I know what you are thinking. "Who would need instructions on how to breathe?" Breathing doesn't take thought; it is involuntary, just like blinking your eyes. Shouldn't we stop thinking about it so and just let it happen? Yes and no. Trainers or exercise instructors regularly need to remind their clients to breathe because so many people tend to hold their breath when they work out.
But holding your breath isn't the only problem people face during exercise; their breath is often too fast, too slow, too deep or too shallow.

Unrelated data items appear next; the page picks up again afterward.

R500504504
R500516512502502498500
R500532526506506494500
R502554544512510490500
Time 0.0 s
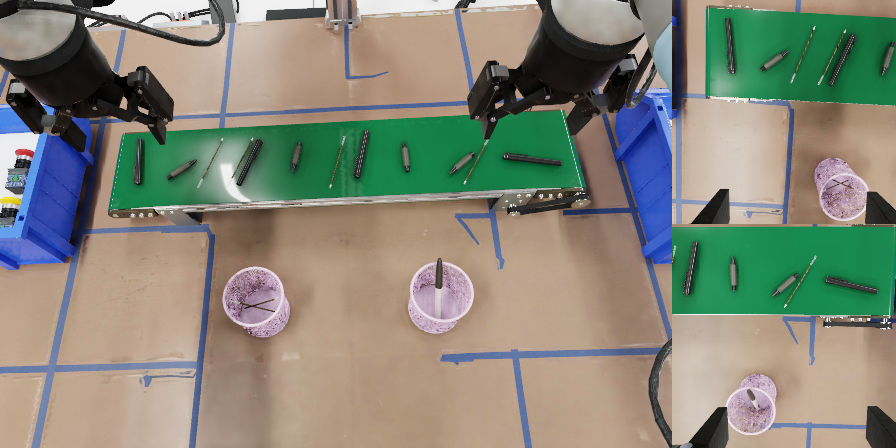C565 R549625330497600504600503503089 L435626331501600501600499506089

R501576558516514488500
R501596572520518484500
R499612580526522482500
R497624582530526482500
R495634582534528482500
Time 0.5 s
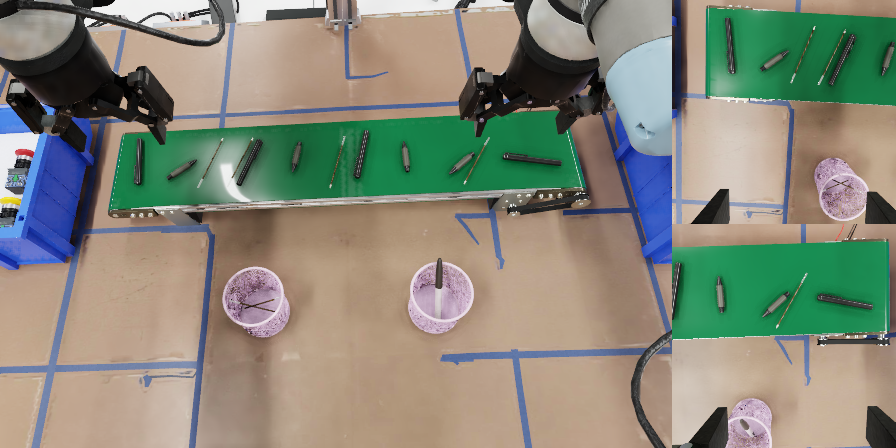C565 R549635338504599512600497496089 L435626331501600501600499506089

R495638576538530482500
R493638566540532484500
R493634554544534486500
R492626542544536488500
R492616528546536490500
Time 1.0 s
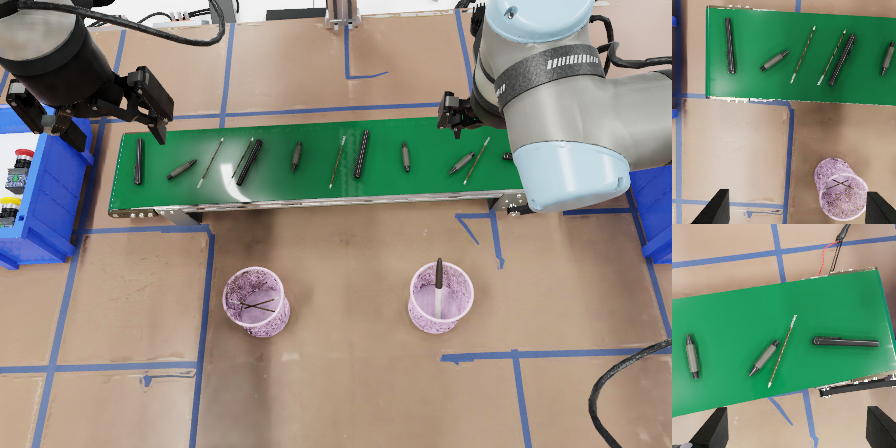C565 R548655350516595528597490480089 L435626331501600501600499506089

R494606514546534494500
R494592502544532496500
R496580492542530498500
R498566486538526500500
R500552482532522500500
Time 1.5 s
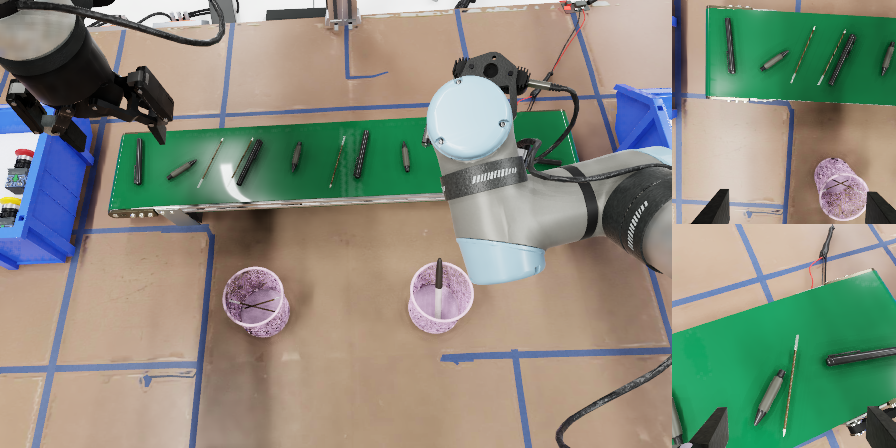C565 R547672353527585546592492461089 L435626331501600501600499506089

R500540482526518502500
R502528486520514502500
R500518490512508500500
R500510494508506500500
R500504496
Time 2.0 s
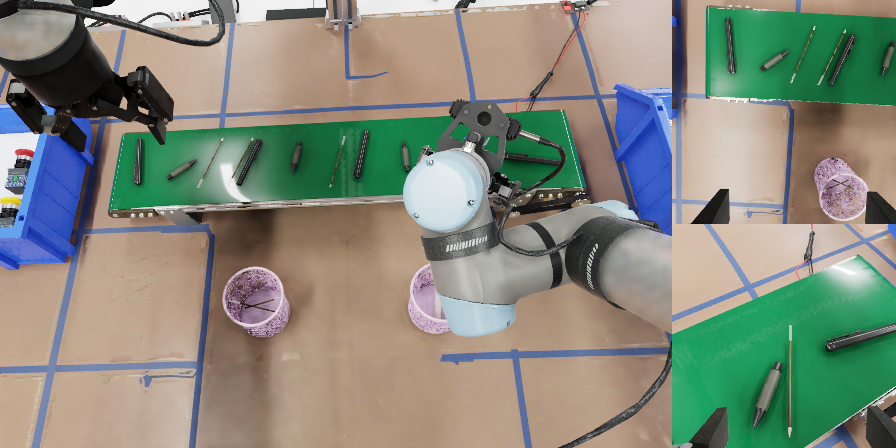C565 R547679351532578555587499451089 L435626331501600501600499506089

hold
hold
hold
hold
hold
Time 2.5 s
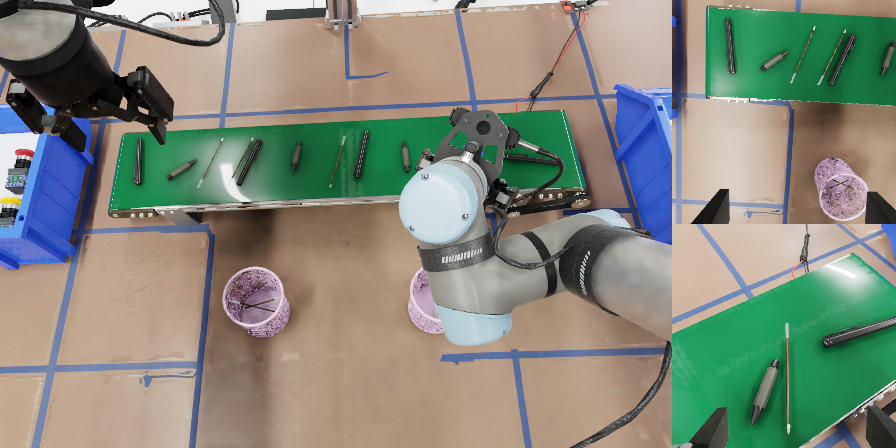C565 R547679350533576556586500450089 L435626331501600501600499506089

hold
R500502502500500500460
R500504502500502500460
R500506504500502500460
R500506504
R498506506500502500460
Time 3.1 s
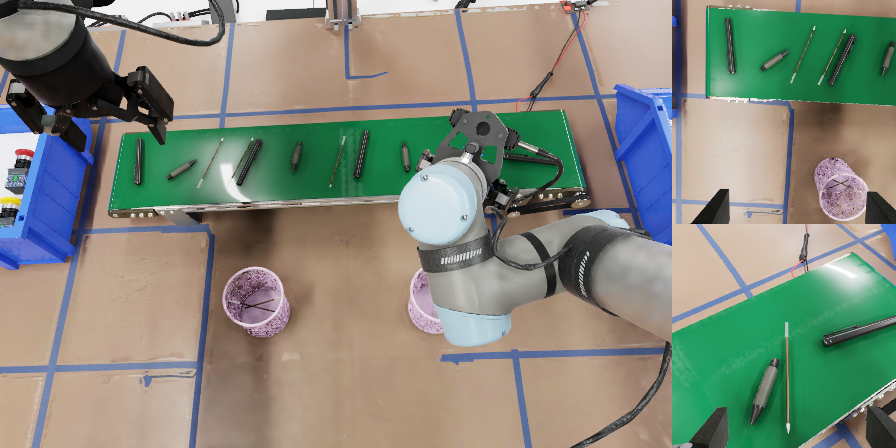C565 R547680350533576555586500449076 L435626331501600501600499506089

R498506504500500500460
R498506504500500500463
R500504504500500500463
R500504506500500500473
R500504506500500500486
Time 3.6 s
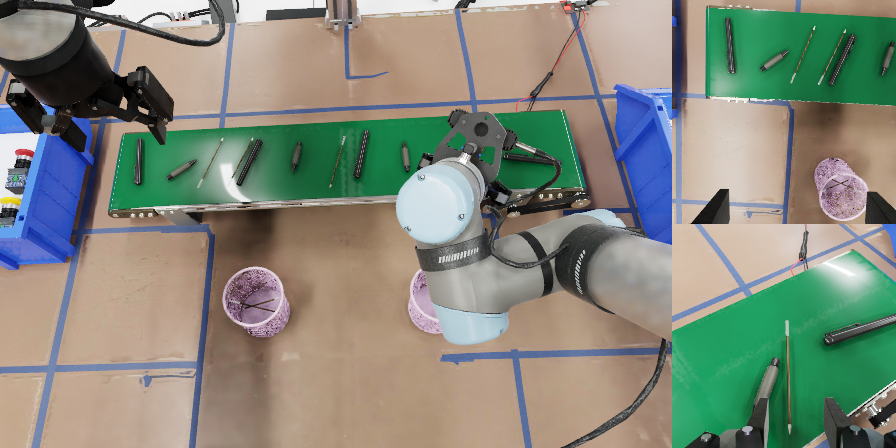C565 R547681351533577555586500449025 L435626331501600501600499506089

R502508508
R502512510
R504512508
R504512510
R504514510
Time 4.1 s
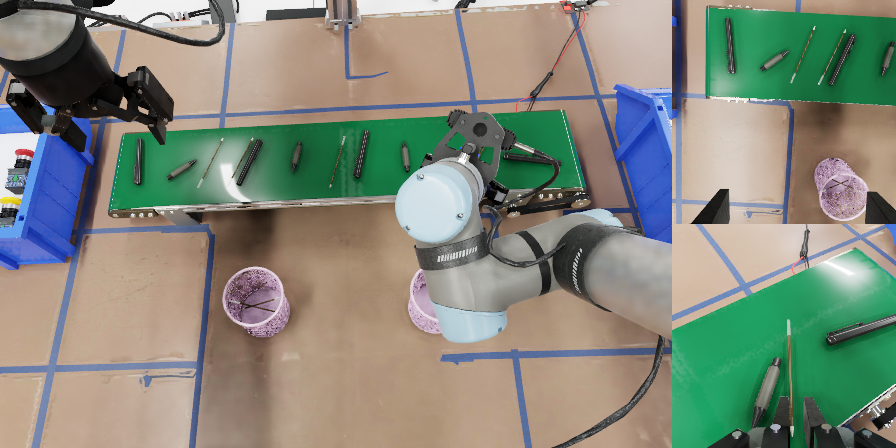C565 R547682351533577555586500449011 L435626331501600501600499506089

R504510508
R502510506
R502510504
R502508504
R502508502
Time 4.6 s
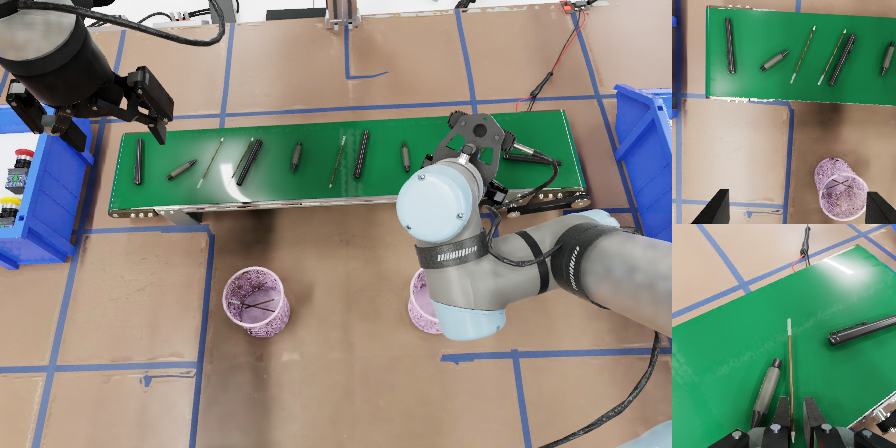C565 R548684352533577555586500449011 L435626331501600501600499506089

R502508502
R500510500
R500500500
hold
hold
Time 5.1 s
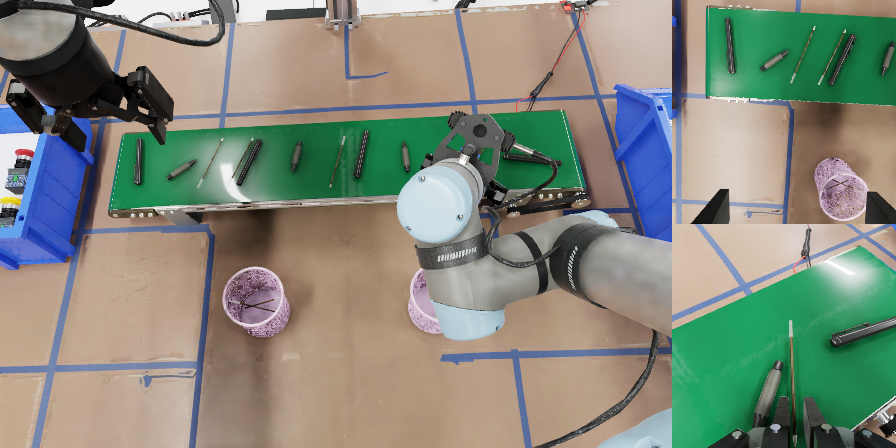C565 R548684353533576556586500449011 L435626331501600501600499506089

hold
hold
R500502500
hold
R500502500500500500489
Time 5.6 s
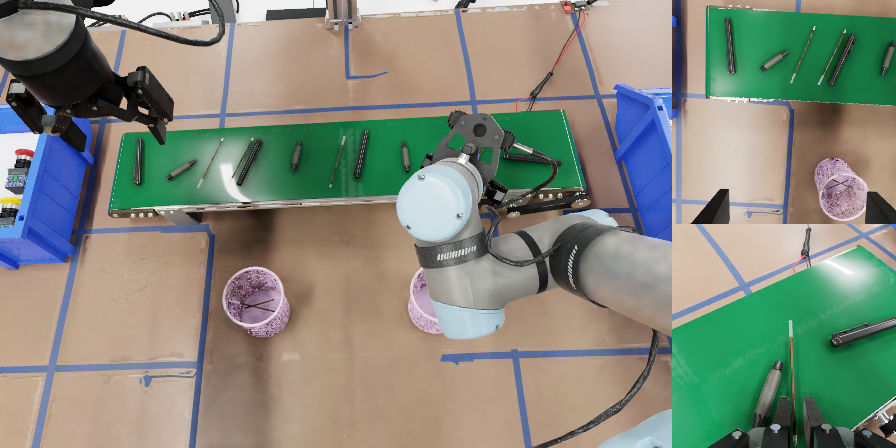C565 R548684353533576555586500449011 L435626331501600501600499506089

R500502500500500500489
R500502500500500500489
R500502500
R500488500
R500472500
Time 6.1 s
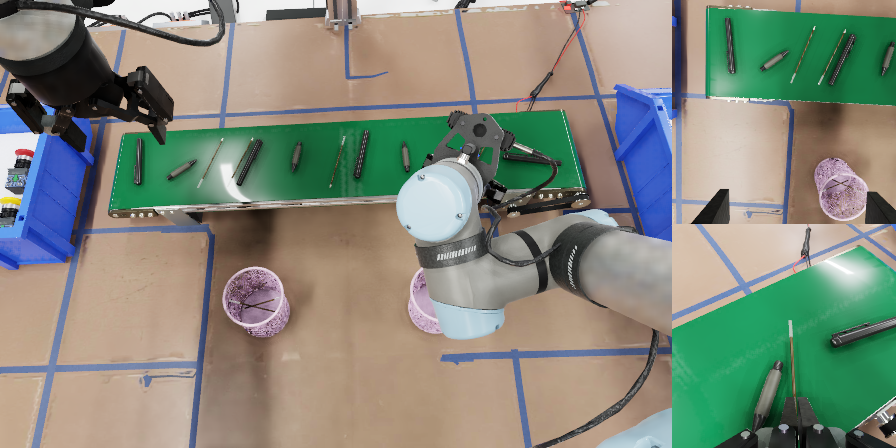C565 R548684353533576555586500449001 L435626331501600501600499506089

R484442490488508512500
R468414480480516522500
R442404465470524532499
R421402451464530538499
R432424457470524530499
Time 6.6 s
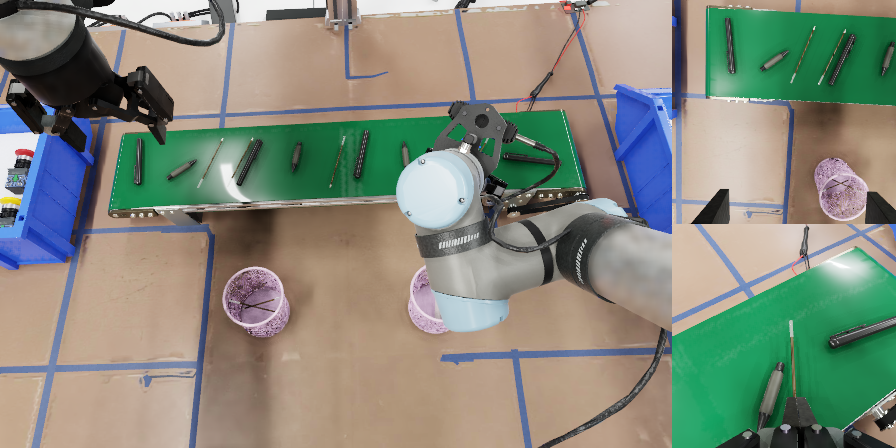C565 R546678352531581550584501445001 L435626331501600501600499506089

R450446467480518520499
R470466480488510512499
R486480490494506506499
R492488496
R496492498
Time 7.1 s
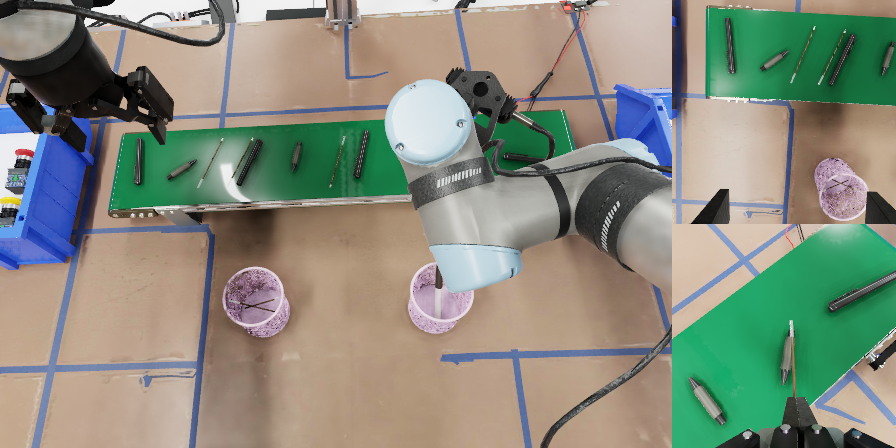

Sometimes they even inhale and exhale at the wrong times, and while that will not make or break your workout, it can affect the exercise itself, how well you perform it, and your mind-body connection.
In our daily lives, breathing comes naturally and doesn't require any thought. We need oxygen, so we inhale, and we need to rid our bodies of carbon dioxide, so we exhale. However, few people use their lungs to their full capacity. It has been reported that at rest, people use just 10%-15% of their actual lung capacity, usually a result of quick, shallow breaths that make the chest rise and fall.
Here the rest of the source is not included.